Typically, this is solved by simply passing the size along with the pointer:
void assignArray(int* myArray, std::size_t mySize)
{
for (std::size_t k = 0; k < mySize; ++k)
myArray[k] = k;
}
Note that I've used std::size_t for the size because that is the standard type for storing sizes (it will be 8 bytes of 64-bit machines, whereas int usually isn't).
In some cases, if the size is known statically, then you can use a template:
template <std::size_t Size>
void assignArray(int (&myArray)[Size])
{
for (std::size_t k = 0; k < Size; ++k)
myArray[k] = k;
}
However, this only works with arrays, not pointers to allocated arrays.
int array1[1000];
int* array2 = new int[1000];
assignArray(array1); // works
assignArray(array2); // error
I don't see other problems. However, you probably wanted this:
template<int sz>
void assignArray(int (&myArray)[sz])
{
for(int k = 0; k < sz; ++k)
{
myArray[k] = k;
}
}
Unless, of course, even the compiler doens't know how big it is at compile time. In which case you have to pass a size explicitly.
void assignArray(int* myArray, size_t sz)
{
for(int k = 0; k < sz; ++k)
{
myArray[k] = k;
}
}
If you don't know the size, you have a design error.
http://codepad.org/Sj2D6uWz
There are two types of arrays you should be able to distinguish. One looks like this:
type name[count];
This array is of type type[count] which is a different type for each count. Although it is convertable to type *, it is different. One difference is that sizeof(name) gives you count*sizeof(type)
The other type of array looks like this:
type *name;
Which is basically just a pointer that you could initialize with an array for example with malloc or new. The type of this variable is type * and as you can see, there are no count informations in the type.

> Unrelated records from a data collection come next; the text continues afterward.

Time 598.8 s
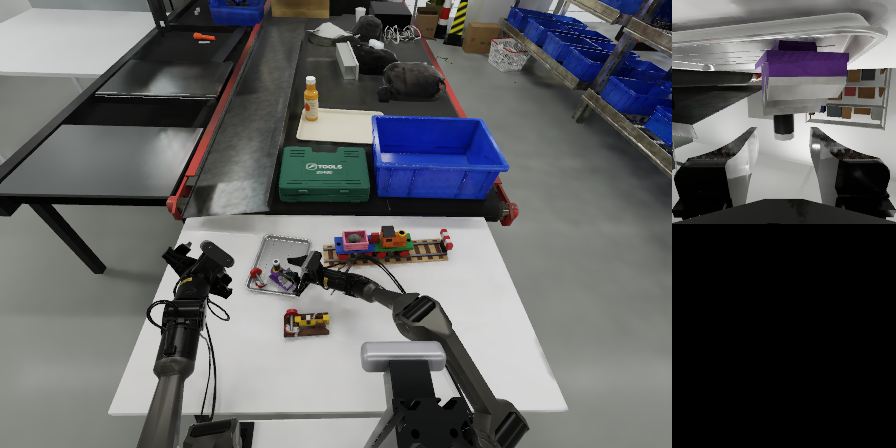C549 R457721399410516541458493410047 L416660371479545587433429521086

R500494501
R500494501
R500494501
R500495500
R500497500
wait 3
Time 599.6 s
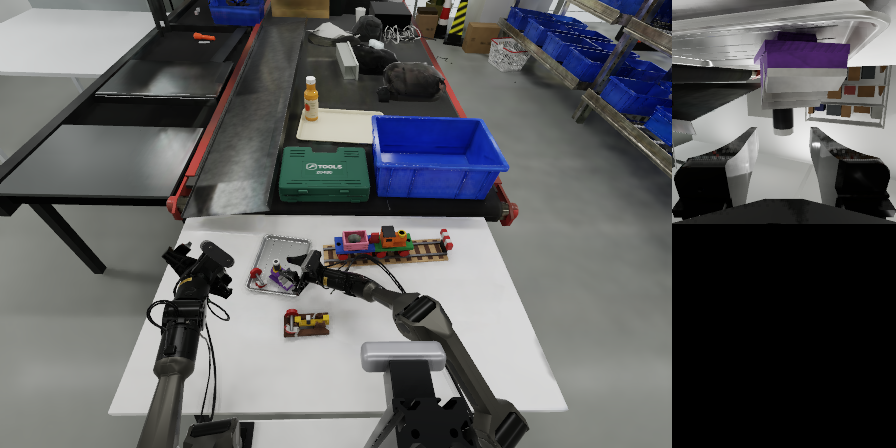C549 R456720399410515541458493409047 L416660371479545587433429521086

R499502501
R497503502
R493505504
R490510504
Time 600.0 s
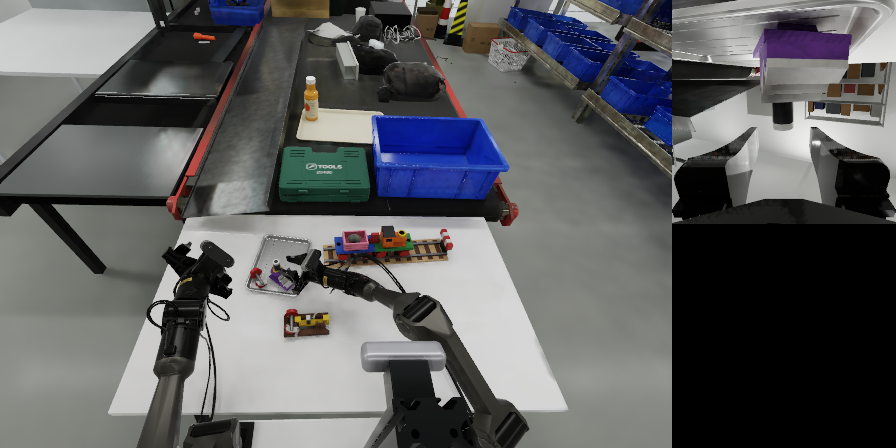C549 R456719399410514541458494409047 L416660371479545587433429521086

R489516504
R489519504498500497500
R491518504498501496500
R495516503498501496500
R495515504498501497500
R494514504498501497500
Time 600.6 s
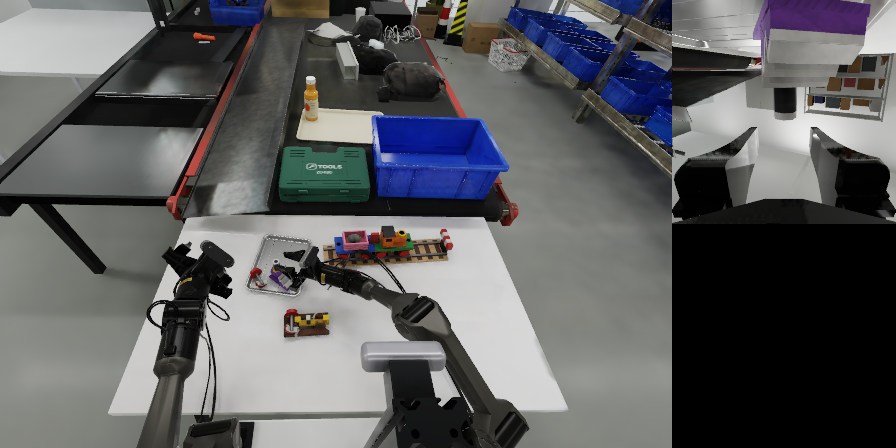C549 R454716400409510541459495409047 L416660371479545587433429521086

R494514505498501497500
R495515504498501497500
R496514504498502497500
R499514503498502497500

Therefore, sizeof(name) gives you the size of a pointer in your computer, for example 4 or 8 bytes.
Why are these two sizeofs different, you ask? Because sizeof is evaluated at compile time. Consider the following code:
int n;
cin >> n;
type *name = new type[n];
Now, when you say sizeof(name), the compiler can't know the possible future value of n. Therefore, it can't compute sizeof(name) as the real size of the array. Besides, the name pointer might not even point to an array!
What should you do, you ask? Simple. Keep the size of the array in a variable and drag it around where ever you take the array. So in your case it would be like this:
void assignArray(int *myArray, int size)
{
for(int k = 0; k < size; ++k)
{
myArray[k] = k;
}
}